Thursday, May 10, 2012


"Overall, officials said most of the thousands of protesters were nonviolent."

Can you imagine such a forgiving comment being employed by the mainstream media when they covered Tea Party rallies--events where even a few less-than-tasteful signs were evidence enough for reporters to resurrect the "angry (and potentially dangerous) white male" motif that they used to explain the GOP sweep of Congress in 1994?

As the aforementioned LA Times quote suggests, major media outlets (alongside Democrats like Nancy Pelosi) have bent over backward to give the Occupy Wall Street movement better coverage and more significance than it deserves--the exact opposite of the stance they took toward Tea Partiers whom then House Speaker Pelosi dismissed as an "astroturf" concoction. Concerning the OWS movement, ABC's Diane Sawyer breathlessly and cluelessly announced last fall that it had "spread to thousands" of the world's (196) countries.
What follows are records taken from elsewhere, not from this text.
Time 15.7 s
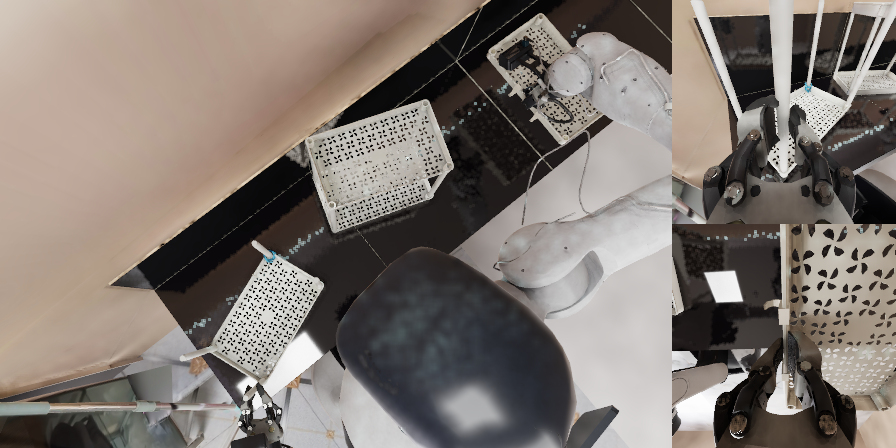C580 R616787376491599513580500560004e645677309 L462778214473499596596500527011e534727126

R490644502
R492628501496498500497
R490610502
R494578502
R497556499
The mish-mash of government employees, greenies, labor unions, open border advocates, and jobless liberal arts majors that comprise the OWS movement was supposed to spring back to life with a gaggle of worldwide events on May first--piggybacking on the traditional "workers" demonstrations that were also employed with great fanfare in the Soviet Union. Unfortunately for these leftists without a coherent cause, even the largest events in cities like New York and Los Angeles were comparable in size with or smaller than the April 15, 2009 Tea Party rally in Oceanside.

Some protests reduced sympathetic reporters to using terms like "hundreds" or even "dozens" to describe the paltry gatherings that presumed to speak for 99% of the American citizenry.

Given the overhyped nature of these May Day events, it isn't surprising that little has been said about their size and ineffectiveness--or about the violence that accompanied demonstrations like the one in Seattle where a few protesters confused mindless vandalism with meaningful reform.

Imagine the heyday the Democrat media would have had if Tea Partiers had engaged in the disruptions and law-breaking that was hastily reported by network bigs on May second. Indeed, more sustained attention was given to a single alleged spitting incident among Tea Partiers in 2010 than to the numerous acts of violence perpetrated by OWS protesters on May 1.

I'm pleased that there were no reports of violence by OWS Temecula-Menifee--a group that rejects lawbreaking and whose numbers occasionally reach double-digits. I'm also gratified to note that most Oakland Raider fans (like their bay city OWS counterparts) are only irritating and obnoxious, not criminal.

It would be swell if I could also report that OWS now understands the greatest component of corrupt government is precisely its gargantuan size and scope.